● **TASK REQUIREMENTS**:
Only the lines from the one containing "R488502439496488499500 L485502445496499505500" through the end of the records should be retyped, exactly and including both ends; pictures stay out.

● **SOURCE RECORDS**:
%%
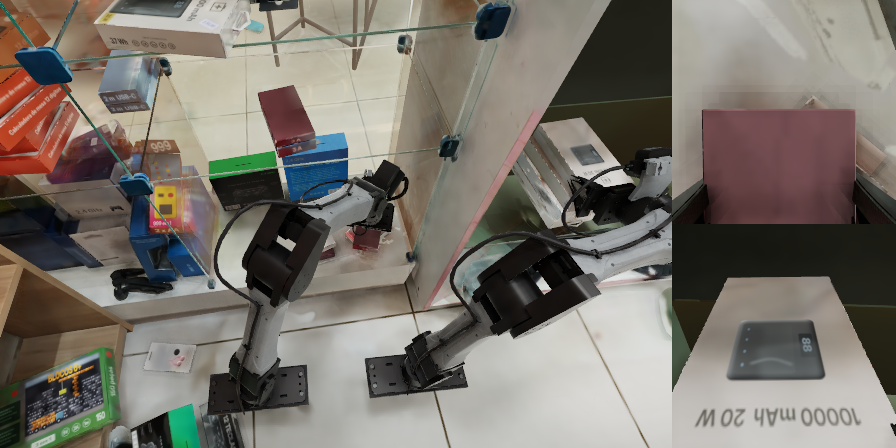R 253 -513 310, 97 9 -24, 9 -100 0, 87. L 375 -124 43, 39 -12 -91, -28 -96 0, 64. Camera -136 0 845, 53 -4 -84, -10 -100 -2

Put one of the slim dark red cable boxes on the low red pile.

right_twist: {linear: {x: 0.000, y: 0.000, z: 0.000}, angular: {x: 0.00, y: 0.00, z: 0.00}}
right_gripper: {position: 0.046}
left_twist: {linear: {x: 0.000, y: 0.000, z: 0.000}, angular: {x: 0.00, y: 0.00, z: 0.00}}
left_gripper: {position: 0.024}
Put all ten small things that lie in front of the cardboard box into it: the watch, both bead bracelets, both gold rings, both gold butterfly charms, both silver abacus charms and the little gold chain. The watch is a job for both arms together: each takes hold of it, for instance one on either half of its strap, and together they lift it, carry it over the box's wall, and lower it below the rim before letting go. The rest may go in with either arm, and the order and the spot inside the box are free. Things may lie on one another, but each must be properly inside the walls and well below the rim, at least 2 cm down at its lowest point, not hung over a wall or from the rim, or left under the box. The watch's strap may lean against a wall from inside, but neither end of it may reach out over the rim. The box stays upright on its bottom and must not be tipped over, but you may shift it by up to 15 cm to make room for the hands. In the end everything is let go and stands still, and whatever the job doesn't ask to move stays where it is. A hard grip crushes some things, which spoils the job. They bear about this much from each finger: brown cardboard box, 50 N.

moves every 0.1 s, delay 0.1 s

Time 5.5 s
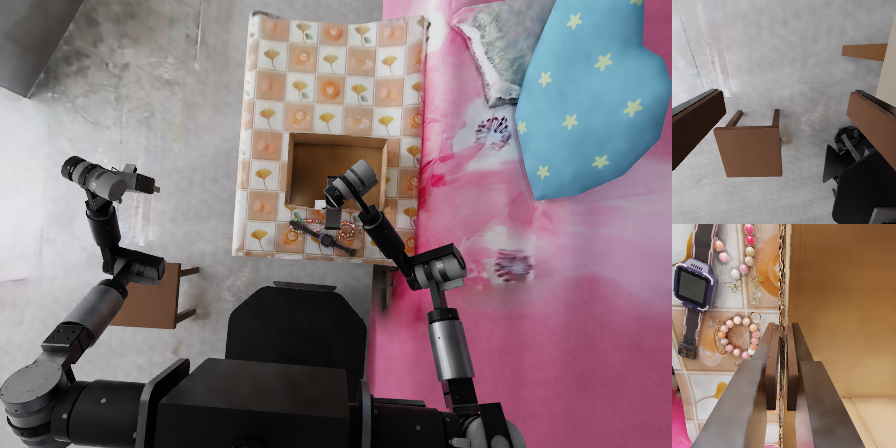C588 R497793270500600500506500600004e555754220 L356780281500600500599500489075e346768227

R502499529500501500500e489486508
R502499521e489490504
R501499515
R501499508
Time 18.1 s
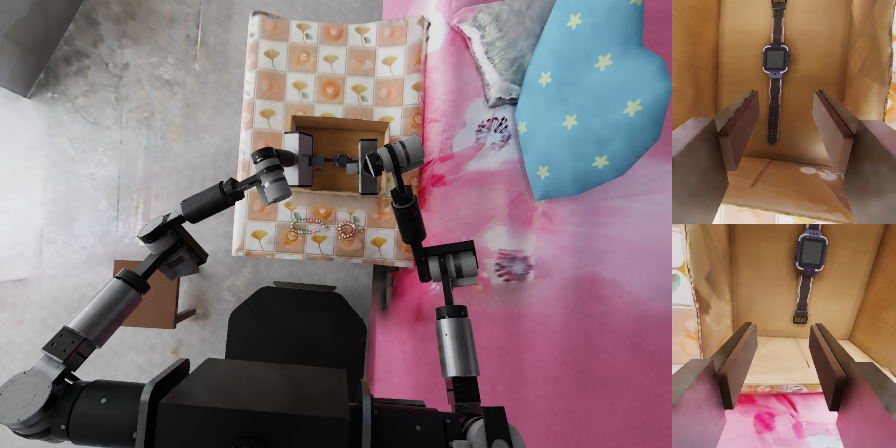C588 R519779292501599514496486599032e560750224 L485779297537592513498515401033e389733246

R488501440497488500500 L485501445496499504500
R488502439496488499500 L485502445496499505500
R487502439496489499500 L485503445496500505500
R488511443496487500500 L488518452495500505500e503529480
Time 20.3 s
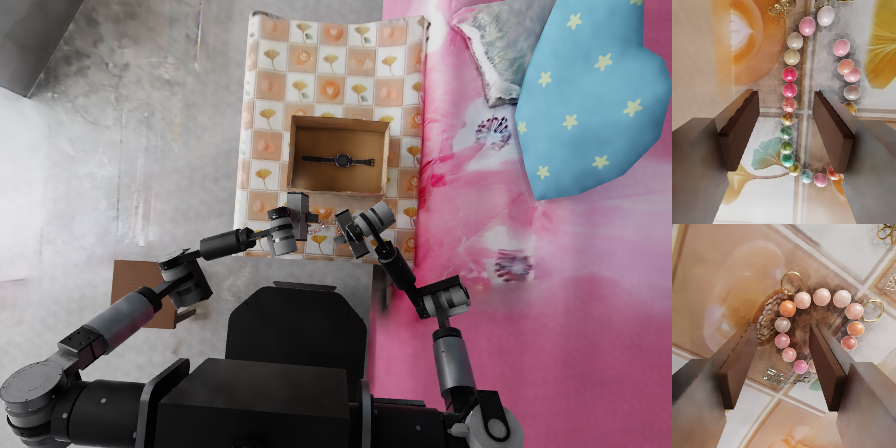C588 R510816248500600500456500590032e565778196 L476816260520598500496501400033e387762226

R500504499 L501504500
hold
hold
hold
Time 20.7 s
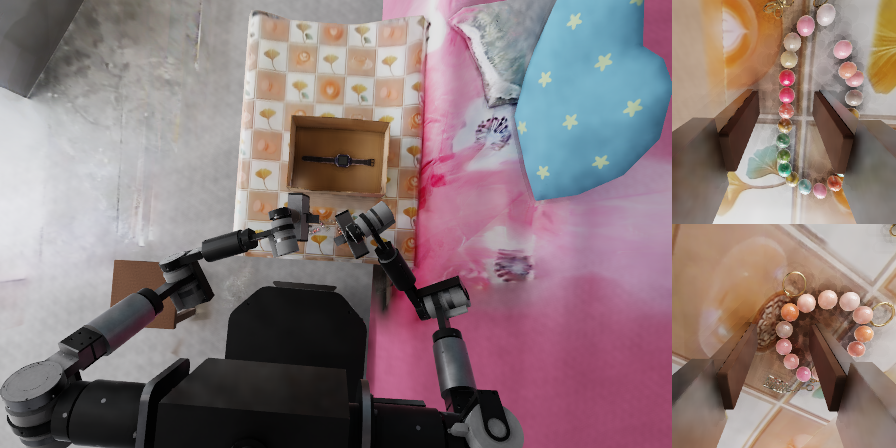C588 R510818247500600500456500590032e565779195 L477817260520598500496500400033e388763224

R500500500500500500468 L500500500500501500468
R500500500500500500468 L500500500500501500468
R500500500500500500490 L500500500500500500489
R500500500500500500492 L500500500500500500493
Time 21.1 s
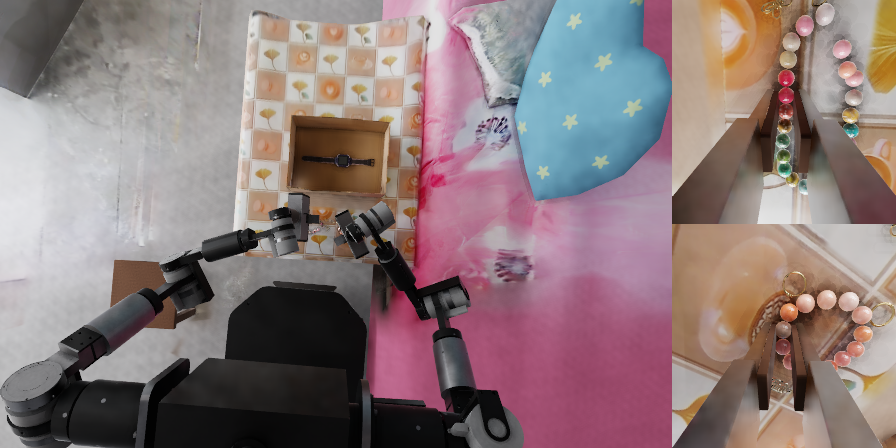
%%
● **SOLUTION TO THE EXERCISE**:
R488502439496488499500 L485502445496499505500
R487502439496489499500 L485503445496500505500
R488511443496487500500 L488518452495500505500e503529480
Time 20.3 s
C588 R510816248500600500456500590032e565778196 L476816260520598500496501400033e387762226

R500504499 L501504500
hold
hold
hold
Time 20.7 s
C588 R510818247500600500456500590032e565779195 L477817260520598500496500400033e388763224

R500500500500500500468 L500500500500501500468
R500500500500500500468 L500500500500501500468
R500500500500500500490 L500500500500500500489
R500500500500500500492 L500500500500500500493
Time 21.1 s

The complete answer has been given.